In this study, genotypes 1 and 4 were more heterogeneous with several subtypes: 1b, 1e, 1 h, 4c and 4f for core region and 1b, 1c, 1 h, 4c, 4f, 4o, 4p and 4 t for NS5B (Table 5). Discrimination of HCV subtypes was most likely possible with NS5B compared to core region because more samples (80.2%) were not classified at subtype level by core compared to 58.6% with NS5B. Similar findings were reported for 5’non coding region, where identification of HCV genotypes was possible while classification at subtype level was not possible in this region [25]. This could be due to the fact that the NS5B gene has the highest phylogenetic signal compared to all the other HCV genes [3]. Therefore NS5B region is more suitable in epidemiological studies compared to core region [3]. Murphy et al. in their study also suggest NS5B genotyping as an effective tool for studying the molecular epidemiology of HCV [28]. No intersubtype recombinant was identified, however, for some few samples, the subtypes was determined in one region and not classified in the other region.
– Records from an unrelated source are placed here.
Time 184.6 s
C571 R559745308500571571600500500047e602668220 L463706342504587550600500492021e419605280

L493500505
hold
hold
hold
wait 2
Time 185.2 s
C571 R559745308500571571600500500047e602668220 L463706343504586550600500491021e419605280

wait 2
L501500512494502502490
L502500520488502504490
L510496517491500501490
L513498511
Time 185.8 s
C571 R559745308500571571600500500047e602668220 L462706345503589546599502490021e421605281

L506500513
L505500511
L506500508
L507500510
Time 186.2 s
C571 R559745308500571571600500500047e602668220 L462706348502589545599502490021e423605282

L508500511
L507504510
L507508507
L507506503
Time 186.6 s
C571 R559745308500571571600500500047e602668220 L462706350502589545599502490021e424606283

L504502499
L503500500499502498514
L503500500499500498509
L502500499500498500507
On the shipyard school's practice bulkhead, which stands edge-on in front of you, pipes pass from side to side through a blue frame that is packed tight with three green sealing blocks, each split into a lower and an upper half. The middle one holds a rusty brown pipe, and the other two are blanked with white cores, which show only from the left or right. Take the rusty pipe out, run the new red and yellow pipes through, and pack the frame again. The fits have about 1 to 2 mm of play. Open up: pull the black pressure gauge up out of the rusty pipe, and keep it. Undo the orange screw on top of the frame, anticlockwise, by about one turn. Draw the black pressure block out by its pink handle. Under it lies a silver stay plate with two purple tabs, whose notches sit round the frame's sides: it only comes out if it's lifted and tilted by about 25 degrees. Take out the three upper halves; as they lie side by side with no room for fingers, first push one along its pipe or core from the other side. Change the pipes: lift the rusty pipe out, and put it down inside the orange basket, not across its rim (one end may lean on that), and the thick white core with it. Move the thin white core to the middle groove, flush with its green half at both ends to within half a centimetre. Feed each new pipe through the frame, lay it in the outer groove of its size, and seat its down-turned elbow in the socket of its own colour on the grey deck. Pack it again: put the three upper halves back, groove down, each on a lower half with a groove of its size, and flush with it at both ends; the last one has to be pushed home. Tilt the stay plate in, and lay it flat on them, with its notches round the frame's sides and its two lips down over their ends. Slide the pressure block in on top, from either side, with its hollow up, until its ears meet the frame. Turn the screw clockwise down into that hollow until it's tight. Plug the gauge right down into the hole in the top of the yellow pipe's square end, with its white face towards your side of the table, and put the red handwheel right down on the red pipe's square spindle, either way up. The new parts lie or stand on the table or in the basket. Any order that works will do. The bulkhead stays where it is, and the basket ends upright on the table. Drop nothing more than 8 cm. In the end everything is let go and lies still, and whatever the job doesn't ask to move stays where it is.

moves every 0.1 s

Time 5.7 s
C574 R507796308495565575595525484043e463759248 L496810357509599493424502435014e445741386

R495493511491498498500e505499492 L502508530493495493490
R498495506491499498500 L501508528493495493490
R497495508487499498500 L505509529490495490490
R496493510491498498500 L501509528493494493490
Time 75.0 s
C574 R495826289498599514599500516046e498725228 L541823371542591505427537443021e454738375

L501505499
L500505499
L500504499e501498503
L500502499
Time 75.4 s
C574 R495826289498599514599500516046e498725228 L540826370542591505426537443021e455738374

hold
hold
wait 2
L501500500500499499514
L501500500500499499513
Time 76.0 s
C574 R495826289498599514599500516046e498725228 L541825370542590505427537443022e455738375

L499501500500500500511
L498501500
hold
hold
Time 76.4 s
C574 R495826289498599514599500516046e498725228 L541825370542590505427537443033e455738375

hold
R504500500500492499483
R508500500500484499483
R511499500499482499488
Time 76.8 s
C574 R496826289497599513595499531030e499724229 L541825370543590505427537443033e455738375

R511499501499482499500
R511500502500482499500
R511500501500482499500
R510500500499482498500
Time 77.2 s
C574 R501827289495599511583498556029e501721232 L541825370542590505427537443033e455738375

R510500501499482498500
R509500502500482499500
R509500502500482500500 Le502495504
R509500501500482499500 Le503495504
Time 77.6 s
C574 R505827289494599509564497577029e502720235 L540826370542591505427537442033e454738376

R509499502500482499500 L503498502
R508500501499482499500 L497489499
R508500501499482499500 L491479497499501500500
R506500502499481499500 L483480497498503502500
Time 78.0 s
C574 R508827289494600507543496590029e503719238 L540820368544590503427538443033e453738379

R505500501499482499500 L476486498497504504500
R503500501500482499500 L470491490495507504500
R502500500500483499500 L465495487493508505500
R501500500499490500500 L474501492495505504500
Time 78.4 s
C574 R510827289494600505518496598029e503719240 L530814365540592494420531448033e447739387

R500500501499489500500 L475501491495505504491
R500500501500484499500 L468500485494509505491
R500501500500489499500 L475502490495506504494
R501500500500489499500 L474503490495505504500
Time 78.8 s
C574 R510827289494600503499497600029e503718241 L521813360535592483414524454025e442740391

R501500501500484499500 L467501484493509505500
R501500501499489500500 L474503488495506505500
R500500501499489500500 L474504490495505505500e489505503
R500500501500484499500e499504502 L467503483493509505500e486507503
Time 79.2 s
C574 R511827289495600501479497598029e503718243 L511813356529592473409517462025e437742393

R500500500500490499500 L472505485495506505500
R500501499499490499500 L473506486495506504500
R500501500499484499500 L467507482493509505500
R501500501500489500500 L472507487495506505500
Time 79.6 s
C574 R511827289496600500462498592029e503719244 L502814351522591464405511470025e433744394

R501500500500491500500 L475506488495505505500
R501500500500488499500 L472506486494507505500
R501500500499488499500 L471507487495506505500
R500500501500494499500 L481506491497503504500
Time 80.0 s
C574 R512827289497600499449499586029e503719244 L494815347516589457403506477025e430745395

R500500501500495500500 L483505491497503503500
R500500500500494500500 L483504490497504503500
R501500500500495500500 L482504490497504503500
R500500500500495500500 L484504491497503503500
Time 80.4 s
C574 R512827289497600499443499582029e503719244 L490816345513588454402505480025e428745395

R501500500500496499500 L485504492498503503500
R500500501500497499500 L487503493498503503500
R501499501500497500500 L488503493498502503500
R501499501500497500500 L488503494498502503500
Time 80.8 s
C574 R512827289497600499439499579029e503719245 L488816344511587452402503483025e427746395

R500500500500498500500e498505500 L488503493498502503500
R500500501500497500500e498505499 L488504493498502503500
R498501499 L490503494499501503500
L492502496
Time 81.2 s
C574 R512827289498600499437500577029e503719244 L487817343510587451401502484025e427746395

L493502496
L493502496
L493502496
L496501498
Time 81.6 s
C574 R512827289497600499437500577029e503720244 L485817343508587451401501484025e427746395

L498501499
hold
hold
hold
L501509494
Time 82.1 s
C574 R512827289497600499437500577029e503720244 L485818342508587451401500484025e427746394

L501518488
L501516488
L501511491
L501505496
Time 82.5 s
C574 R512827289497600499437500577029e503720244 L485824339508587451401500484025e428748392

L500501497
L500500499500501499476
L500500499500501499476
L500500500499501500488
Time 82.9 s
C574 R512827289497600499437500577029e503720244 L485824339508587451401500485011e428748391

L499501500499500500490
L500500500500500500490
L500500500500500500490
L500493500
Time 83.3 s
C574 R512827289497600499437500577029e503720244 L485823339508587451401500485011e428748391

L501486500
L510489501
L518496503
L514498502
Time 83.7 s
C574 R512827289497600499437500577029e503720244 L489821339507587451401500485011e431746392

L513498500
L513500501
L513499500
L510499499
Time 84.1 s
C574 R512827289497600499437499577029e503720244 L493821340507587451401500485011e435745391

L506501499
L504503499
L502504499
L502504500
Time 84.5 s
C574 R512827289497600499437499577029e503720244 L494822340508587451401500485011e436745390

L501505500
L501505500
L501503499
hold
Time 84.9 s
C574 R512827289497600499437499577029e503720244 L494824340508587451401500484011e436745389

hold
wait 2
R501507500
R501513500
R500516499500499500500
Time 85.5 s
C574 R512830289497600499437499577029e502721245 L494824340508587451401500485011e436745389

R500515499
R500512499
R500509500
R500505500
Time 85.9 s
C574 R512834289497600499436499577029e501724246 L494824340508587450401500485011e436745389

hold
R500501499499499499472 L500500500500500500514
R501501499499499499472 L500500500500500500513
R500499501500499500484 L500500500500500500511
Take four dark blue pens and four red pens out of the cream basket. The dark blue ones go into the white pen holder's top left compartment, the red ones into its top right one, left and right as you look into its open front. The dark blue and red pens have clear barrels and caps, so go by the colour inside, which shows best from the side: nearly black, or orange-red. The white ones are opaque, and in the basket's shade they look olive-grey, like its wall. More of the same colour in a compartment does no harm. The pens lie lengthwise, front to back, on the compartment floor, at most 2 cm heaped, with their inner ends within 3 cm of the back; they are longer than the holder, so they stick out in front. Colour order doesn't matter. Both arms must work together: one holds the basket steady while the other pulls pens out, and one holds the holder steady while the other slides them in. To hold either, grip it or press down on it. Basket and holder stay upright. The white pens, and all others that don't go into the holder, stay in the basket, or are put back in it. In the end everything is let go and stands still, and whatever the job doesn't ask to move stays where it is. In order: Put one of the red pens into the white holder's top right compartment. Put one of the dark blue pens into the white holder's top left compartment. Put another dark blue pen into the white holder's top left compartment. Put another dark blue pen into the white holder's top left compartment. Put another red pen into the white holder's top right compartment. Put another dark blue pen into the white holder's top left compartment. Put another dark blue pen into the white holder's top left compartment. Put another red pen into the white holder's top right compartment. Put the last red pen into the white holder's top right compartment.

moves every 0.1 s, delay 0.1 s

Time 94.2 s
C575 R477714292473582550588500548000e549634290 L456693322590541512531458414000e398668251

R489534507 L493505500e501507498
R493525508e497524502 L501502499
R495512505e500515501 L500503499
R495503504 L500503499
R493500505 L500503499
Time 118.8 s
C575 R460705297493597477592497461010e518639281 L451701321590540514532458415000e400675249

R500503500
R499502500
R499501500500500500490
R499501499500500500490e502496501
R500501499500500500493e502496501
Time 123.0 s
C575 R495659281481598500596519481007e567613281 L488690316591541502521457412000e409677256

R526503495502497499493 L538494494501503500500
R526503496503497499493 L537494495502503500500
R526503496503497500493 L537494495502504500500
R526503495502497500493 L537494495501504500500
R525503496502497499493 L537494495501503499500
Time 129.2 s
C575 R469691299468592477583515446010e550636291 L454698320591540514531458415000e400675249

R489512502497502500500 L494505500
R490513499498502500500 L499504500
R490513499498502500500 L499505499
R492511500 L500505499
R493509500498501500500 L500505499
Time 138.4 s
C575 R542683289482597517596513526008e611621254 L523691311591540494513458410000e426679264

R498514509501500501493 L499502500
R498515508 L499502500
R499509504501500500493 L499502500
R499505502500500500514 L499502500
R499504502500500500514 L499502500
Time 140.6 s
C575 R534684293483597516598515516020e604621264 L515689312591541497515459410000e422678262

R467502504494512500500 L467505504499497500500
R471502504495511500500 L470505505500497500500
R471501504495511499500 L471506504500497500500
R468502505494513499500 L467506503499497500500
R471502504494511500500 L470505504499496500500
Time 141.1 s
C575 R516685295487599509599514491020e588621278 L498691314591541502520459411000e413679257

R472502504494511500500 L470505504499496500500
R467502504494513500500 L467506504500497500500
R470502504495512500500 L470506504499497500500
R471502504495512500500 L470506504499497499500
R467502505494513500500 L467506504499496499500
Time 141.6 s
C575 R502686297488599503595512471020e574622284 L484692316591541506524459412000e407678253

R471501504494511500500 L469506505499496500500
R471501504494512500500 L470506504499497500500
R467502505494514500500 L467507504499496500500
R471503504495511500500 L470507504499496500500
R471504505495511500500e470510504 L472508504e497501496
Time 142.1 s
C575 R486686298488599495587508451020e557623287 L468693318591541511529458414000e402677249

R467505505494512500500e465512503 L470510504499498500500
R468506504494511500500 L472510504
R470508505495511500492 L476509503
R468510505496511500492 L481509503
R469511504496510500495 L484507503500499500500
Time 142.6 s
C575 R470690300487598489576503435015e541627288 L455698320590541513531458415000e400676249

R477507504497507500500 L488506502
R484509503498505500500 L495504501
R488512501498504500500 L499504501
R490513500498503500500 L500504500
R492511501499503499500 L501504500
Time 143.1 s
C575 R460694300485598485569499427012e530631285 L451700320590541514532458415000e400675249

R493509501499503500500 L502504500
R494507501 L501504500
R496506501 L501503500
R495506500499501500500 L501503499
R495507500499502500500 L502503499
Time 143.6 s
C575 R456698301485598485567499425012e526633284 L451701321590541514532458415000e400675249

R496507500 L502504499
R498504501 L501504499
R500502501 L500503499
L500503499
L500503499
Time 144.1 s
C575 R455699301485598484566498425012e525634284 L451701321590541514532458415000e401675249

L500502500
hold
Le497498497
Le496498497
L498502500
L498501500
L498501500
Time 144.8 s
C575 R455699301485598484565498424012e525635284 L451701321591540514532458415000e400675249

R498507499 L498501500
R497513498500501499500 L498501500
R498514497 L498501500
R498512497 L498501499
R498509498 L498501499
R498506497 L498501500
Our study has some limitations because no information on the treatment was available for all participants. The high proportion of not classified samples at subtype level for both core and NS5B regions could be due to the lack of reference sequences of some subtypes in the phylogenetic analysis. Analyzing these samples by another comparator such as LiPA would help to establish whether the method presented here is the best suited for genotyping/subtyping in Cameroonian patients. Regarding the two samples with discordant genotypes in the core and NS5B regions, multiple infections (co-infections/superinfections) is also a possibility because only Sanger sequencing on nested RT-PCR fragments has been performed. Data presented here is insufficient to establish the two sequences as recombinants.

Conclusion

In this study, we found high amplification rates of HCV in both core and NS5B regions, and a good concordance was obtained at genotype level using both regions except for two samples where putative 1–4 recombinant strains were detected. Since treatment option and duration are genotype specific HCV genotyping based on at least two genomic regions could help to identify putative recombinants/multiple infections and improve therapeutic management of HCV infection. However, even though recombination is rare in HCV infection, further studies are necessary to investigate clinical impacts of HCV recombinants.